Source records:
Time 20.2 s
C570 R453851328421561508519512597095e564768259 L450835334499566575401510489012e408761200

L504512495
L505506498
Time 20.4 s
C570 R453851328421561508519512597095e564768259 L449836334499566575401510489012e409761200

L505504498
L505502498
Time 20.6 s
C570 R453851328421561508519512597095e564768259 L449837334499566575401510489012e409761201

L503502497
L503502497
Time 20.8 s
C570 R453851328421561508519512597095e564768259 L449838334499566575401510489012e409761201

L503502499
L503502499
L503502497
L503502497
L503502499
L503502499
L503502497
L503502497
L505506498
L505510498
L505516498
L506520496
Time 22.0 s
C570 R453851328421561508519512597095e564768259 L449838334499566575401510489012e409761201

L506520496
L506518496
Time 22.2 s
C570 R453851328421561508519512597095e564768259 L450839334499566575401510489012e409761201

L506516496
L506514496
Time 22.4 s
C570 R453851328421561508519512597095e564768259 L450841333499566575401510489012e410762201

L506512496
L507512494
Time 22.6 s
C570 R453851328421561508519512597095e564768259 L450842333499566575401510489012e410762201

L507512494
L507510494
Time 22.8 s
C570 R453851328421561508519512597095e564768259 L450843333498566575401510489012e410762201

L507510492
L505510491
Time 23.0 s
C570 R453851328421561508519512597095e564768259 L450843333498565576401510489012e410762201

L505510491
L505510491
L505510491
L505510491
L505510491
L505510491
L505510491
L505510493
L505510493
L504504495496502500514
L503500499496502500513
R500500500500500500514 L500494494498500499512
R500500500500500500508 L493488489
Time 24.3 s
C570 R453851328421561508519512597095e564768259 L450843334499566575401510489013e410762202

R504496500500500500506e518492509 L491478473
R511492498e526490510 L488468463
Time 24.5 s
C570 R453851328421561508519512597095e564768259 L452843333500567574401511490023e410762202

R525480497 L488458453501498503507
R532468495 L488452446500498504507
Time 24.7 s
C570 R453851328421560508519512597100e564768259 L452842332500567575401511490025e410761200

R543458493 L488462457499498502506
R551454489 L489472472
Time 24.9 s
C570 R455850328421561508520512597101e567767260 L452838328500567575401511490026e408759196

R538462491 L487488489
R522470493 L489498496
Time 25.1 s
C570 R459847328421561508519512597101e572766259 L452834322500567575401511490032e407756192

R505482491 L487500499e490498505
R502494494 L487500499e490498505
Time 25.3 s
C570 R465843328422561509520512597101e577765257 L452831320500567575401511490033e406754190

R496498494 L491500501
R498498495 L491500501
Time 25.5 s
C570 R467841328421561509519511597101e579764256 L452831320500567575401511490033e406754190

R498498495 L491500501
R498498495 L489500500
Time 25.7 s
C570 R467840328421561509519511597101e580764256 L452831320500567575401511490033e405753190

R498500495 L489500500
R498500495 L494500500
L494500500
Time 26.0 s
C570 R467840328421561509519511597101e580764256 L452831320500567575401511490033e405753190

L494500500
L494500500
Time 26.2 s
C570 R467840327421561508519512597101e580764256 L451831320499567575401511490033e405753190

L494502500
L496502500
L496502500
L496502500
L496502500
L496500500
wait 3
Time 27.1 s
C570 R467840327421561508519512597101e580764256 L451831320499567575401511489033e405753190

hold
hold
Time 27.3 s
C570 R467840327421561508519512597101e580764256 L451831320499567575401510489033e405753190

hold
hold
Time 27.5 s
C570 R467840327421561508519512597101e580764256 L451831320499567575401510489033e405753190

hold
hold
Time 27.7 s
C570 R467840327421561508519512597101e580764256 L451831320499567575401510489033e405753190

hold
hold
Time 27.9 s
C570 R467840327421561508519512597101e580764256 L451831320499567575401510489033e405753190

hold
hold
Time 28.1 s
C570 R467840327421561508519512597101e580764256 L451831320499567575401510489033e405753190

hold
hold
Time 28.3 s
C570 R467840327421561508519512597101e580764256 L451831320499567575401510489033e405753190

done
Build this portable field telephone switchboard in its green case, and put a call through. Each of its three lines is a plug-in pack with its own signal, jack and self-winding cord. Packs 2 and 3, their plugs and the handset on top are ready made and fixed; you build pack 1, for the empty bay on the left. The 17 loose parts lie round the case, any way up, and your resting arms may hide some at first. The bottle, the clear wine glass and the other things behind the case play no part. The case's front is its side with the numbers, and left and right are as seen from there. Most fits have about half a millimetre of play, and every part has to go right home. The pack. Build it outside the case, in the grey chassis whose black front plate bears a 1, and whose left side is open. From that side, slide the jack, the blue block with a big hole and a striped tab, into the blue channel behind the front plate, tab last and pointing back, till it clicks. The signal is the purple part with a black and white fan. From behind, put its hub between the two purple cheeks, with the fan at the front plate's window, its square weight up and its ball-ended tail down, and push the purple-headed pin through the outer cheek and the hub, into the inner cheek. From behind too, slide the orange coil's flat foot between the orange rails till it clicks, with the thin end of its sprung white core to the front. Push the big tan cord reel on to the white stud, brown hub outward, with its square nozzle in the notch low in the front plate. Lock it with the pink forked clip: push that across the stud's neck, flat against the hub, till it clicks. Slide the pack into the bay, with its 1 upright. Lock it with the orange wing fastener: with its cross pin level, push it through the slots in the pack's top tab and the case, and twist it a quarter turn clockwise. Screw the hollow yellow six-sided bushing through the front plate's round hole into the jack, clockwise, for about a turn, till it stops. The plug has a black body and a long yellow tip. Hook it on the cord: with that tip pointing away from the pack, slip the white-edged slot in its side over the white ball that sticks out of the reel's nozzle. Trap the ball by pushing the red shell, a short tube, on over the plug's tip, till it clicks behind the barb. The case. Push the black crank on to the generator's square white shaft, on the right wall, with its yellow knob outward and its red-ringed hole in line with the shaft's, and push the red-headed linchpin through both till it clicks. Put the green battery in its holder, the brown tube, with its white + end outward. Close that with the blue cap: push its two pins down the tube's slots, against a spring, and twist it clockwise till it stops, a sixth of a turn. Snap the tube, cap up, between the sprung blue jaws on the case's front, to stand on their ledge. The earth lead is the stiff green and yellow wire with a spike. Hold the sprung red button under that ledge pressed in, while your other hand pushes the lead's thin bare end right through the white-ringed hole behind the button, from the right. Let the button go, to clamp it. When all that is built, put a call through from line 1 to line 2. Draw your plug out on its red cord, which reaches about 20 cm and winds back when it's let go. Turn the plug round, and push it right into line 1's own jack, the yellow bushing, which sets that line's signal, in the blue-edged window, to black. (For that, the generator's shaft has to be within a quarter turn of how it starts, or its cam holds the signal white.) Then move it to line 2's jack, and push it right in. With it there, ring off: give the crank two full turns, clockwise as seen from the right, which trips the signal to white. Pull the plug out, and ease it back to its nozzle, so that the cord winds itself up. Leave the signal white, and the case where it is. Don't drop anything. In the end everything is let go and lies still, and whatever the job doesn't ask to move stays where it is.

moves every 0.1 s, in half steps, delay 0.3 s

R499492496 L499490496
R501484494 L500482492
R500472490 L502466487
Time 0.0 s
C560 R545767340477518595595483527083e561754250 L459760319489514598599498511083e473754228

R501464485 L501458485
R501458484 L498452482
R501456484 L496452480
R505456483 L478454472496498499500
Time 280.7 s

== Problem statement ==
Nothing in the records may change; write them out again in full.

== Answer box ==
Time 20.2 s
C570 R453851328421561508519512597095e564768259 L450835334499566575401510489012e408761200

L504512495
L505506498
Time 20.4 s
C570 R453851328421561508519512597095e564768259 L449836334499566575401510489012e409761200

L505504498
L505502498
Time 20.6 s
C570 R453851328421561508519512597095e564768259 L449837334499566575401510489012e409761201

L503502497
L503502497
Time 20.8 s
C570 R453851328421561508519512597095e564768259 L449838334499566575401510489012e409761201

L503502499
L503502499
L503502497
L503502497
L503502499
L503502499
L503502497
L503502497
L505506498
L505510498
L505516498
L506520496
Time 22.0 s
C570 R453851328421561508519512597095e564768259 L449838334499566575401510489012e409761201

L506520496
L506518496
Time 22.2 s
C570 R453851328421561508519512597095e564768259 L450839334499566575401510489012e409761201

L506516496
L506514496
Time 22.4 s
C570 R453851328421561508519512597095e564768259 L450841333499566575401510489012e410762201

L506512496
L507512494
Time 22.6 s
C570 R453851328421561508519512597095e564768259 L450842333499566575401510489012e410762201

L507512494
L507510494
Time 22.8 s
C570 R453851328421561508519512597095e564768259 L450843333498566575401510489012e410762201

L507510492
L505510491
Time 23.0 s
C570 R453851328421561508519512597095e564768259 L450843333498565576401510489012e410762201

L505510491
L505510491
L505510491
L505510491
L505510491
L505510491
L505510491
L505510493
L505510493
L504504495496502500514
L503500499496502500513
R500500500500500500514 L500494494498500499512
R500500500500500500508 L493488489
Time 24.3 s
C570 R453851328421561508519512597095e564768259 L450843334499566575401510489013e410762202

R504496500500500500506e518492509 L491478473
R511492498e526490510 L488468463
Time 24.5 s
C570 R453851328421561508519512597095e564768259 L452843333500567574401511490023e410762202

R525480497 L488458453501498503507
R532468495 L488452446500498504507
Time 24.7 s
C570 R453851328421560508519512597100e564768259 L452842332500567575401511490025e410761200

R543458493 L488462457499498502506
R551454489 L489472472
Time 24.9 s
C570 R455850328421561508520512597101e567767260 L452838328500567575401511490026e408759196

R538462491 L487488489
R522470493 L489498496
Time 25.1 s
C570 R459847328421561508519512597101e572766259 L452834322500567575401511490032e407756192

R505482491 L487500499e490498505
R502494494 L487500499e490498505
Time 25.3 s
C570 R465843328422561509520512597101e577765257 L452831320500567575401511490033e406754190

R496498494 L491500501
R498498495 L491500501
Time 25.5 s
C570 R467841328421561509519511597101e579764256 L452831320500567575401511490033e406754190

R498498495 L491500501
R498498495 L489500500
Time 25.7 s
C570 R467840328421561509519511597101e580764256 L452831320500567575401511490033e405753190

R498500495 L489500500
R498500495 L494500500
L494500500
Time 26.0 s
C570 R467840328421561509519511597101e580764256 L452831320500567575401511490033e405753190

L494500500
L494500500
Time 26.2 s
C570 R467840327421561508519512597101e580764256 L451831320499567575401511490033e405753190

L494502500
L496502500
L496502500
L496502500
L496502500
L496500500
wait 3
Time 27.1 s
C570 R467840327421561508519512597101e580764256 L451831320499567575401511489033e405753190

hold
hold
Time 27.3 s
C570 R467840327421561508519512597101e580764256 L451831320499567575401510489033e405753190

hold
hold
Time 27.5 s
C570 R467840327421561508519512597101e580764256 L451831320499567575401510489033e405753190

hold
hold
Time 27.7 s
C570 R467840327421561508519512597101e580764256 L451831320499567575401510489033e405753190

hold
hold
Time 27.9 s
C570 R467840327421561508519512597101e580764256 L451831320499567575401510489033e405753190

hold
hold
Time 28.1 s
C570 R467840327421561508519512597101e580764256 L451831320499567575401510489033e405753190

hold
hold
Time 28.3 s
C570 R467840327421561508519512597101e580764256 L451831320499567575401510489033e405753190

done
Build this portable field telephone switchboard in its green case, and put a call through. Each of its three lines is a plug-in pack with its own signal, jack and self-winding cord. Packs 2 and 3, their plugs and the handset on top are ready made and fixed; you build pack 1, for the empty bay on the left. The 17 loose parts lie round the case, any way up, and your resting arms may hide some at first. The bottle, the clear wine glass and the other things behind the case play no part. The case's front is its side with the numbers, and left and right are as seen from there. Most fits have about half a millimetre of play, and every part has to go right home. The pack. Build it outside the case, in the grey chassis whose black front plate bears a 1, and whose left side is open. From that side, slide the jack, the blue block with a big hole and a striped tab, into the blue channel behind the front plate, tab last and pointing back, till it clicks. The signal is the purple part with a black and white fan. From behind, put its hub between the two purple cheeks, with the fan at the front plate's window, its square weight up and its ball-ended tail down, and push the purple-headed pin through the outer cheek and the hub, into the inner cheek. From behind too, slide the orange coil's flat foot between the orange rails till it clicks, with the thin end of its sprung white core to the front. Push the big tan cord reel on to the white stud, brown hub outward, with its square nozzle in the notch low in the front plate. Lock it with the pink forked clip: push that across the stud's neck, flat against the hub, till it clicks. Slide the pack into the bay, with its 1 upright. Lock it with the orange wing fastener: with its cross pin level, push it through the slots in the pack's top tab and the case, and twist it a quarter turn clockwise. Screw the hollow yellow six-sided bushing through the front plate's round hole into the jack, clockwise, for about a turn, till it stops. The plug has a black body and a long yellow tip. Hook it on the cord: with that tip pointing away from the pack, slip the white-edged slot in its side over the white ball that sticks out of the reel's nozzle. Trap the ball by pushing the red shell, a short tube, on over the plug's tip, till it clicks behind the barb. The case. Push the black crank on to the generator's square white shaft, on the right wall, with its yellow knob outward and its red-ringed hole in line with the shaft's, and push the red-headed linchpin through both till it clicks. Put the green battery in its holder, the brown tube, with its white + end outward. Close that with the blue cap: push its two pins down the tube's slots, against a spring, and twist it clockwise till it stops, a sixth of a turn. Snap the tube, cap up, between the sprung blue jaws on the case's front, to stand on their ledge. The earth lead is the stiff green and yellow wire with a spike. Hold the sprung red button under that ledge pressed in, while your other hand pushes the lead's thin bare end right through the white-ringed hole behind the button, from the right. Let the button go, to clamp it. When all that is built, put a call through from line 1 to line 2. Draw your plug out on its red cord, which reaches about 20 cm and winds back when it's let go. Turn the plug round, and push it right into line 1's own jack, the yellow bushing, which sets that line's signal, in the blue-edged window, to black. (For that, the generator's shaft has to be within a quarter turn of how it starts, or its cam holds the signal white.) Then move it to line 2's jack, and push it right in. With it there, ring off: give the crank two full turns, clockwise as seen from the right, which trips the signal to white. Pull the plug out, and ease it back to its nozzle, so that the cord winds itself up. Leave the signal white, and the case where it is. Don't drop anything. In the end everything is let go and lies still, and whatever the job doesn't ask to move stays where it is.

moves every 0.1 s, in half steps, delay 0.3 s

R499492496 L499490496
R501484494 L500482492
R500472490 L502466487
Time 0.0 s
C560 R545767340477518595595483527083e561754250 L459760319489514598599498511083e473754228

R501464485 L501458485
R501458484 L498452482
R501456484 L496452480
R505456483 L478454472496498499500
Time 280.7 s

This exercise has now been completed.